Saturday, January 12, 2013

Bitter Seeds by Ian Tregillis


Ian Tregillis' Bitter Seeds is the first book of his Milkweed triptych, an alternate history series about a very different World War II.

There are two sides in Bitter Seeds. One is the Allies, led by intelligence operative Raybould Marsh and his nobly born friend Will, who is also a warlock. The other side are the Nazis, a special super powered division known as the Reichsbehorde.

Initially Bitter Seeds seems to follow the accepted history of the conflict with the twist of the magic using British and the supermen of the Third Reich, then as the war really gets underway events that we know as historical fact take a definite alternate path, with the result that the war ends earlier and this also sets up the sequel (The Coldest War), which as the title indicates will cover a Cold War that is nothing like the one we know about from the late 1940's and 1950's.
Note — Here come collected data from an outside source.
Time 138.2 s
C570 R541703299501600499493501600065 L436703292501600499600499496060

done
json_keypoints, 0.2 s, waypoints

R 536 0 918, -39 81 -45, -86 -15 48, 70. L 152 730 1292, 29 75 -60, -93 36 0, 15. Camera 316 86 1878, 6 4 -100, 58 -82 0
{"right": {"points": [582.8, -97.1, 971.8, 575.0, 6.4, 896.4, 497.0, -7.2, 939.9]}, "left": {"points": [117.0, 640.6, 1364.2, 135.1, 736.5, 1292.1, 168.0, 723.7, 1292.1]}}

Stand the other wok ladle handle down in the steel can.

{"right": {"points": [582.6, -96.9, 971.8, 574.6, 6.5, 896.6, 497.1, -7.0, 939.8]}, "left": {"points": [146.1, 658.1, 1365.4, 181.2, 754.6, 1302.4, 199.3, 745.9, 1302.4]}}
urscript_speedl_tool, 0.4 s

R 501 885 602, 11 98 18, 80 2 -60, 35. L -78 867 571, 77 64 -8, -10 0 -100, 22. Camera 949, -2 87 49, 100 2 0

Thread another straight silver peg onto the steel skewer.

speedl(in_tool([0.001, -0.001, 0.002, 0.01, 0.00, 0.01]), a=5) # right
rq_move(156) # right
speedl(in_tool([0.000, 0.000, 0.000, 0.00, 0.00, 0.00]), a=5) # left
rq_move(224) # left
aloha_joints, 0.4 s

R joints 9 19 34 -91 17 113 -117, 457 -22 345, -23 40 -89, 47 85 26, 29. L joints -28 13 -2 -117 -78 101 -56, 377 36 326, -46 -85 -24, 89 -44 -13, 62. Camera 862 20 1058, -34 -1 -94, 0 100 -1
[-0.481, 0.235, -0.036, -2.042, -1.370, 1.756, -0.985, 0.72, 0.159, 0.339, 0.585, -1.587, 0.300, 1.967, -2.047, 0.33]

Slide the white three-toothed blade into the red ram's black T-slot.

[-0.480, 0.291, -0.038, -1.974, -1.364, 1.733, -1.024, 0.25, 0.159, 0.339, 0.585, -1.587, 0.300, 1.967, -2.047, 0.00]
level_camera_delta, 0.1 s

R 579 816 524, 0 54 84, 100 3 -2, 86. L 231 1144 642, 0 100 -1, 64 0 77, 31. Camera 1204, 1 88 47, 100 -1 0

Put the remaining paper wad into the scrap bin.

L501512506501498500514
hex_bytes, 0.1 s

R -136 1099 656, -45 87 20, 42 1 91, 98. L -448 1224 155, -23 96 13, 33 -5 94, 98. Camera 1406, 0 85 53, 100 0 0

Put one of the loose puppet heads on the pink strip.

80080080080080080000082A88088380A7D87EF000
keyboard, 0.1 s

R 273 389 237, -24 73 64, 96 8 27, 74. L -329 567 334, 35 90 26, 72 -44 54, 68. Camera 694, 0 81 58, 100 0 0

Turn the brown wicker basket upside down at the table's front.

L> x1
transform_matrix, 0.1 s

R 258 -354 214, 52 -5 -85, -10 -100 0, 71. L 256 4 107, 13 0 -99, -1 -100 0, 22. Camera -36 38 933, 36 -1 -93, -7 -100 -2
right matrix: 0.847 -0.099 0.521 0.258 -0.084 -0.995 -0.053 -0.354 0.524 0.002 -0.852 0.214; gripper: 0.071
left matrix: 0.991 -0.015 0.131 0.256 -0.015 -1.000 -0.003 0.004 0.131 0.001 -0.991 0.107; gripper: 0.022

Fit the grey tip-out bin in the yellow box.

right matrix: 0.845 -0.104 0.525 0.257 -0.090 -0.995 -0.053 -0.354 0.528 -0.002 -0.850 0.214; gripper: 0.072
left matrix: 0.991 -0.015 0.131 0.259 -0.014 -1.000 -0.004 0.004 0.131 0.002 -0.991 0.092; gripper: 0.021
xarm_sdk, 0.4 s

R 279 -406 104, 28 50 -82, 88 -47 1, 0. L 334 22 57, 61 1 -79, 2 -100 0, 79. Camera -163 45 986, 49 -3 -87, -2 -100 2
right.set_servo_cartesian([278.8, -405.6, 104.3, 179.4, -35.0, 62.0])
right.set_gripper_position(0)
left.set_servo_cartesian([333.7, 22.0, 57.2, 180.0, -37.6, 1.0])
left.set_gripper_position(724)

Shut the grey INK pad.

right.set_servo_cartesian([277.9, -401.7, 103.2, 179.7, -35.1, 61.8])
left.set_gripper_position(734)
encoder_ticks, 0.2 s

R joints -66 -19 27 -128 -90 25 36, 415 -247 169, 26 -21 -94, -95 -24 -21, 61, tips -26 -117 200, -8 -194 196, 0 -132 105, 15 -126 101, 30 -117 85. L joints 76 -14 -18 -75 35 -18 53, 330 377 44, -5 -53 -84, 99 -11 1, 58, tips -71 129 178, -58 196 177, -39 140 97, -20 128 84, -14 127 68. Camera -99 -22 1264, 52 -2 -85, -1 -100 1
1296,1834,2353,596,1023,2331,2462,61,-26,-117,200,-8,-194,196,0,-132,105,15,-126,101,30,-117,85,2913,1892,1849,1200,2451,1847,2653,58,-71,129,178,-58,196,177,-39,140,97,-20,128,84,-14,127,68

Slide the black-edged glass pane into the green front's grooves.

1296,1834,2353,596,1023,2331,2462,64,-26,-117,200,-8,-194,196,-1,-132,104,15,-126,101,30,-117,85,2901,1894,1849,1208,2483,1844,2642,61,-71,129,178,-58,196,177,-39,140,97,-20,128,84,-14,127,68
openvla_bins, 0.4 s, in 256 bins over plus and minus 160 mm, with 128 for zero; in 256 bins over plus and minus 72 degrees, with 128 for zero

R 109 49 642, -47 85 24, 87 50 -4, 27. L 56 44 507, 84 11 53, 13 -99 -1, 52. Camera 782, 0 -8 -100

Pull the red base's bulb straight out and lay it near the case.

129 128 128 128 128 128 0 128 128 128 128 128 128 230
A number of things about Bitter Seeds impressed me. One was the atmosphere. Ian Tregillis has, despite his twists, managed to give the whole thing a very noirish WW II novel feel about it, and the reader is taken into a Britain in the grip of a terror from the Nazi blitz of their skies and cities. I was surprised to discover when looking into Ian Tregillis' background that he's not actually English. He lives in New Mexico and got his information about the Blitz from reading and studying, oh and watching Foyle's War!

The characters themselves were another thing that made me sit up and take notice in Bitter Seeds. Initially the Nazis are painted as the stereotypical bad guys from any number of war novels, but as the story unfolds they develop layers and we begin to understand why they behave the way they do. In fact Reichsbehorde member Klaus is probably the most sympathetic character in the novel. Although the rather Bondian Raybould does act in some pretty extreme ways at times I also felt for him and Will, who was really put in between a rock and a hard place trying to protect his country. The character of Gretel, Klaus' precognitive sister, was far and away the star of Bitter Seeds for me, and she is drawn wonderfully. She doesn't say much or even do that much, but she's truly chilling and alternately sympathetic and we still don't know exactly what game she's playing.

Bitter Seeds is a very strong, very dark debut with an startling premise and will have many readers eager to see how Milkweed comes out.